Sólo es un caso; dos días después el fenómeno se ha repetido tras el anuncio, éste formal, de lo propio en los transportes urbanos de la comunidad madrileña. En ambos, y otros tantos como han de venir, las consecuencias inmediatas son las mismas: elevación de las tasas hasta niveles cada vez más acordes con los costes de los servicios. Así cada cual acabará haciéndose idea de lo que vale un peine. Y con ello, de la razón del trabajo, de los impuestos, de la responsabilidad de los administradores, la responsabilidad del voto… en fin, de todo aquello que supone vivir en libertad.
Pero ¡ay!, una gran parte de nuestra ciudadanía sigue anclada en los hábitos inculcados por el franquismo; muy similares, ciertamente, a los que el comunismo impuso en media Europa. El sistema era el mismo: cesión de la soberanía individual, la libertad, a cambio de la protección estatal. Y el Estado proveía de todo, trabajo, transporte, educación, sanidad; toda una malla pública protectora para que no dejar espacio ni tiempo a la revisión de las cosas. Pero bastaron unas cuantas malas cosechas, el despilfarro de la carrera espacial primero y armamentística después, y el arraigo de algunas instituciones asociativas al margen del “papá estado”, como la Iglesia en la Polonia de Juan Pablo II, para que todo aquel tinglado estallara por los aires.

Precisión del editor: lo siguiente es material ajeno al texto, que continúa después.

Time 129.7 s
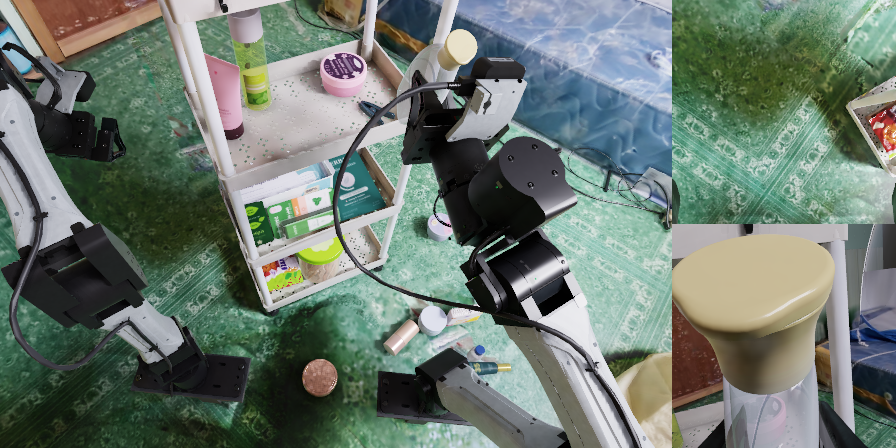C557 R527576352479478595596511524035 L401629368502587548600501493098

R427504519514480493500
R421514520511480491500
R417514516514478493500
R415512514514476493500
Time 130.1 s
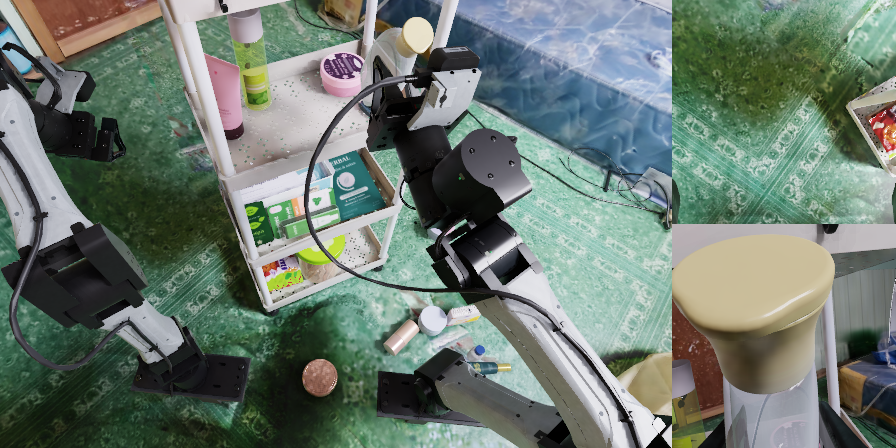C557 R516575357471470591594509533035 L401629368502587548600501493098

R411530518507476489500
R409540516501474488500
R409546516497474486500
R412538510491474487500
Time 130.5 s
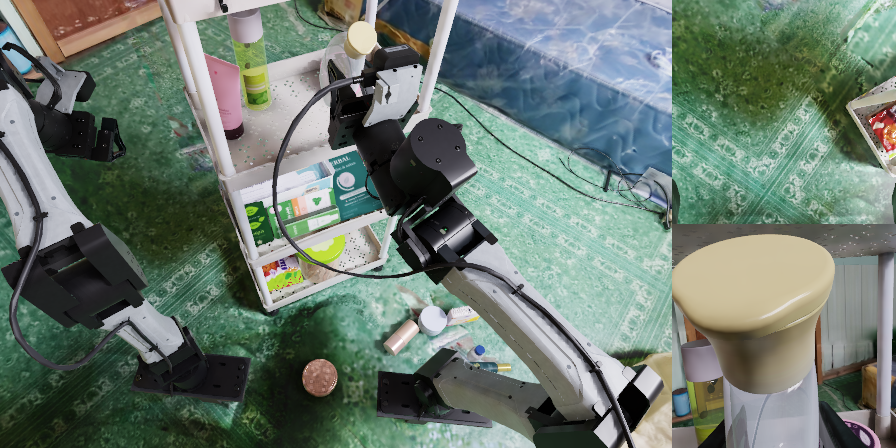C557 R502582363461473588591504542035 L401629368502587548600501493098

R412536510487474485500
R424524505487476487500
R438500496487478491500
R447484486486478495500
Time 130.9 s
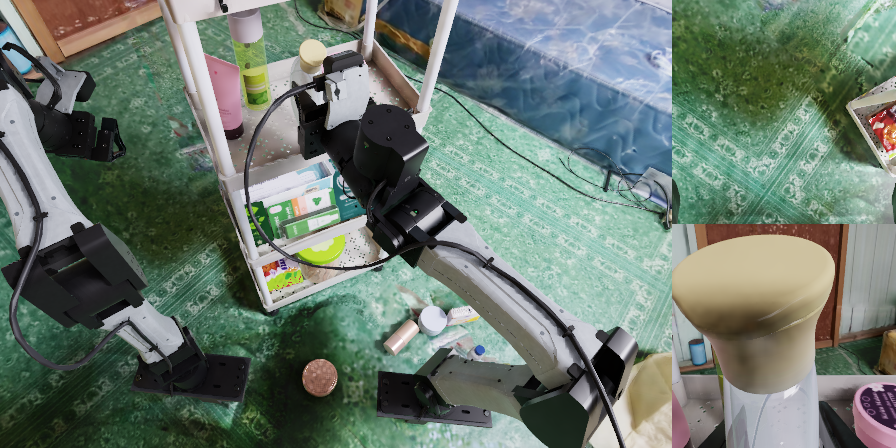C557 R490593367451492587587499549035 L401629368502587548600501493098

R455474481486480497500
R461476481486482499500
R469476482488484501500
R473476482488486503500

Aquí no estalló nada; aquel principio básico de la Transición, el cambio “de la legalidad a la legalidad”, supuso indudables ventajas pero también ha comportado un coste que hoy se manifiesta en toda su plenitud: la inercia de los viejos modos, las subvenciones, derechos adquiridos y demás rémoras de las que Merkel y compañeros de aquella Alemania se liberaron en unos pocos años.

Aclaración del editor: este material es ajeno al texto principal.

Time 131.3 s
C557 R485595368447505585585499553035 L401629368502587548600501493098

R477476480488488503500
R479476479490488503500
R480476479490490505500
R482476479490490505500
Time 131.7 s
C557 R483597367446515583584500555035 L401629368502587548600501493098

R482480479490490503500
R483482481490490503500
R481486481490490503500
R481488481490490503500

No es hora de templar las gaitas, ímproba labor donde las haya, por cierto. Lo que al ministro Wert corresponde es hacer pedagogía sin dar medio paso atrás. Claro que no hay lógica que ampare las subvenciones a los llamados cursos “máster”; tan claro como que la enseñanza que el Estado considera obligatoria tiene que poder ser cursada íntegramente a sus expensas. Y en cuanto a las tasas universitarias, dependerá de cómo esté la despensa.
Lo que no tiene por dónde cogerse es la revolera causada por la reducción de subvenciones a las asociaciones de padres de alumnos. ¿Hay que subvencionar a los padres para que colaboren en la educación de sus propios hijos? Insólito.